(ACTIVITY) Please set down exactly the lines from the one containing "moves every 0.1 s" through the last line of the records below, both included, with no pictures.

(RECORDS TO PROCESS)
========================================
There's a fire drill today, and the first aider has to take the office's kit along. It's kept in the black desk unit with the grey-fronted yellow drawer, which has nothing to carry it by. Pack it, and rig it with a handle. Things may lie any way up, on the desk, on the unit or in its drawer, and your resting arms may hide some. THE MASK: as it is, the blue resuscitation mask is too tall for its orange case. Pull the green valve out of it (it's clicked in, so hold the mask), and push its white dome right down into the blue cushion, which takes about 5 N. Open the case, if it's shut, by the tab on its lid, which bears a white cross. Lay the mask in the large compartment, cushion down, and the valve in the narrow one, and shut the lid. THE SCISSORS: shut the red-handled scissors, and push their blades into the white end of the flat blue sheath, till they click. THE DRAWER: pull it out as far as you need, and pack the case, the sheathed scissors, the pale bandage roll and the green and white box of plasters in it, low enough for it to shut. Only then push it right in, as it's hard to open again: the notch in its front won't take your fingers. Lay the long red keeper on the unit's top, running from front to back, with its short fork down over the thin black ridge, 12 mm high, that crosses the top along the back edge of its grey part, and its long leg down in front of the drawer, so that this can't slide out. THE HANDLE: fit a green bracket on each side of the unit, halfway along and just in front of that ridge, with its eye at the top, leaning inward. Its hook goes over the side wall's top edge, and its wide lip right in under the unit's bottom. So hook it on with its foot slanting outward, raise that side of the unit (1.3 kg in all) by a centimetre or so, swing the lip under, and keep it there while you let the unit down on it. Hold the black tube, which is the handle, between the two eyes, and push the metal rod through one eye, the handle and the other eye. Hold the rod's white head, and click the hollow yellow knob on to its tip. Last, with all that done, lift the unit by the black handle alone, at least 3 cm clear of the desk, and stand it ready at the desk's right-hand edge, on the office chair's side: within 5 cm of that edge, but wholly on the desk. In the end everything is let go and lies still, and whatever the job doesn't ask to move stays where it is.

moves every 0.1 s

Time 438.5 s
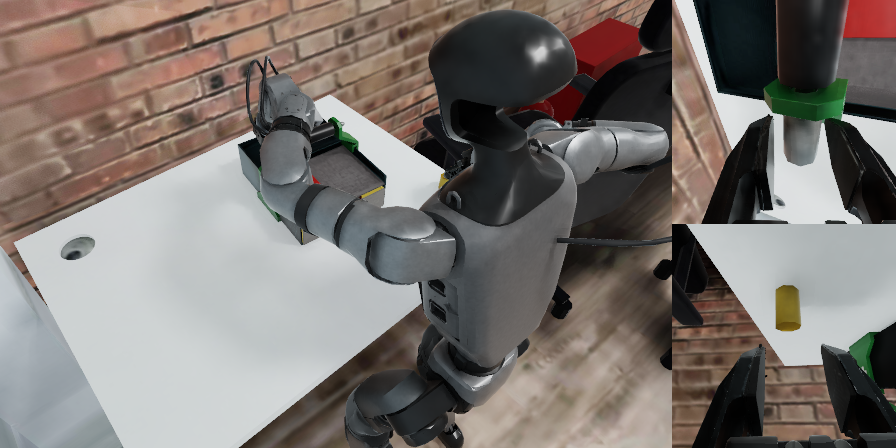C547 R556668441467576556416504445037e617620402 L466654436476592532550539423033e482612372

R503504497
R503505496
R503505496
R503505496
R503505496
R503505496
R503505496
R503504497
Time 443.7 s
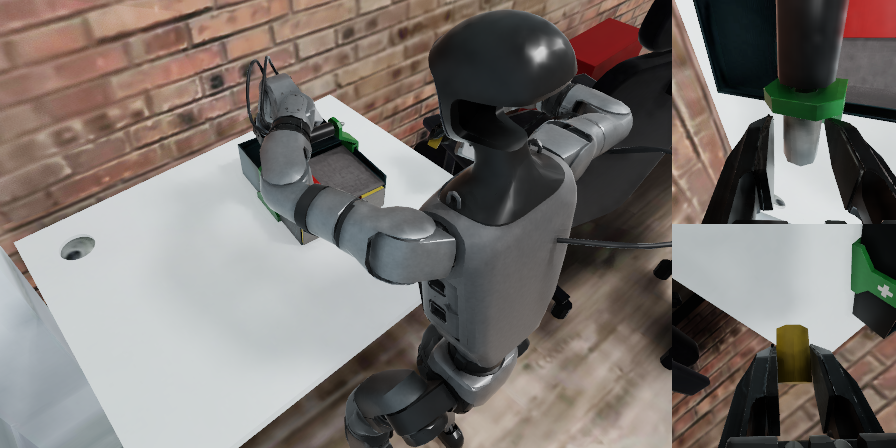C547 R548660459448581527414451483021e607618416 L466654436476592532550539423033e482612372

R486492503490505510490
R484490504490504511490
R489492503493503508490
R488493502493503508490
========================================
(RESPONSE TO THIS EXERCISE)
moves every 0.1 s

Time 438.5 s
C547 R556668441467576556416504445037e617620402 L466654436476592532550539423033e482612372

R503504497
R503505496
R503505496
R503505496
R503505496
R503505496
R503505496
R503504497
Time 443.7 s
C547 R548660459448581527414451483021e607618416 L466654436476592532550539423033e482612372

R486492503490505510490
R484490504490504511490
R489492503493503508490
R488493502493503508490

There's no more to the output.